当社のコンサルタントは業界経験が平均15年程度と長い人物が多く、それぞれが独自ネットワークを持っていますが、その情報共有力は非常に高いと自負しています。当社では、1人のコンサルタントがクライアントと候補者の双方に対応する「一気通貫型」でコンサルティングを行っていますが、コンサルタントは自らの案件を決めるだけでなく、様々な情報を全社に提供することについても求められています。
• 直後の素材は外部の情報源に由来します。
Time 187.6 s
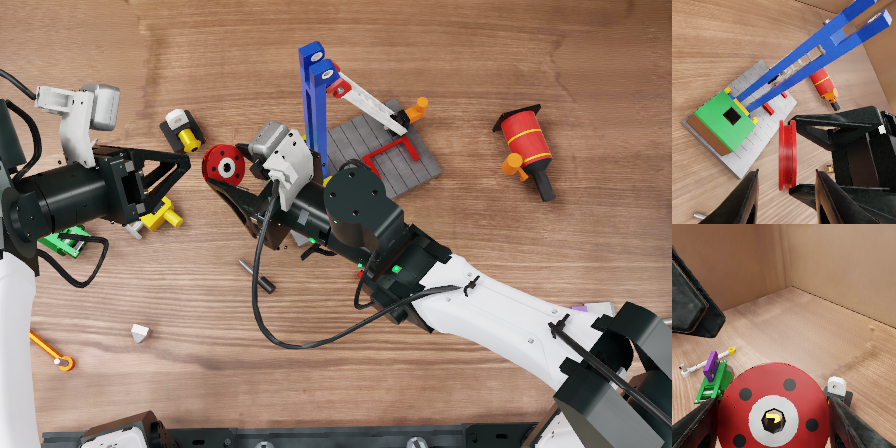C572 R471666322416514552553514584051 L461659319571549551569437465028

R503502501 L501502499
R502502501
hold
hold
人材業界では、コンサルタントが業績を上げるために自分のネットワークを抱え込むことが多いと聞きますが、それはその人材会社の評価制度がコンサルタント個人の成果だけを評価するものになっているからかもしれません。全員のネットワークを全社で共有して成果を最大化しようという社風ができていることと、専門性の高いコンサルタントが非常に労力が掛かるヘッドハンティングを地道にコツコツとやり続けていることが、当社の強みとなっています。
現職で活躍している人に転職を納得してもらうのは、なかなか難しいのではないでしょうか。
人の志向はそれぞれ違います。一見満足しているように見えても、「活躍の割に収入が少ない」「権限が小さい」「扱える事業予算が少ない」「望まない勤務地」「ワークライフバランスが悪い」など、どこかしら不満はあるものです。
それを私たちは「フックポイント」と言っているのですが、それを的確に把握する力がコンサルタントには不可欠で、転職の専門家として候補者に様々な可能性があることを示すわけです。また、コンサルタントはクライアントや仕事の魅力を的確に伝えるという役割を果たします。優秀な人材へ直接アプローチしたり、ハードな交渉も頻繁に起こるヘッドハンティングの現場における数多くのケーススタディーを蓄積し、クライアントと共有しています。
最後に、最近の業績と今後の事業方針について教えてください。
おかげさまで、業績は前年比で140~150%という好調なペースで推移しています。求人依頼に対するヘッドハンティングの成功率は92%で、良い人材を採用できたクライアントは「ヘッドハンティングなら採用できるんだ」という効果を実感し依頼を受ける職種も広がるため、リピート率は60%を超えています。
好調な業績の要因は、クライアントが真に必要とする人材像を明確にして、積極的にヘッドハンティングしていくスタイルにこだわり、注力してきたことだと思います。当社のヘッドハンティングは、コンサルタントがクライアントに深く入り込んで最適な採用プロジェクトを提案するオーダーメード・サービスで、「セミリテーナー」という着手金と成功報酬という料金体系となっています。
採用活動を「見える化」して、透明性の高いプロセスによって一つ一つのヘッドハンティングを確実に成功させることを大切にしていきたいと考えています。今後もクライアントの成長に最も貢献できるミドル層のヘッドハンティングを追求していきます。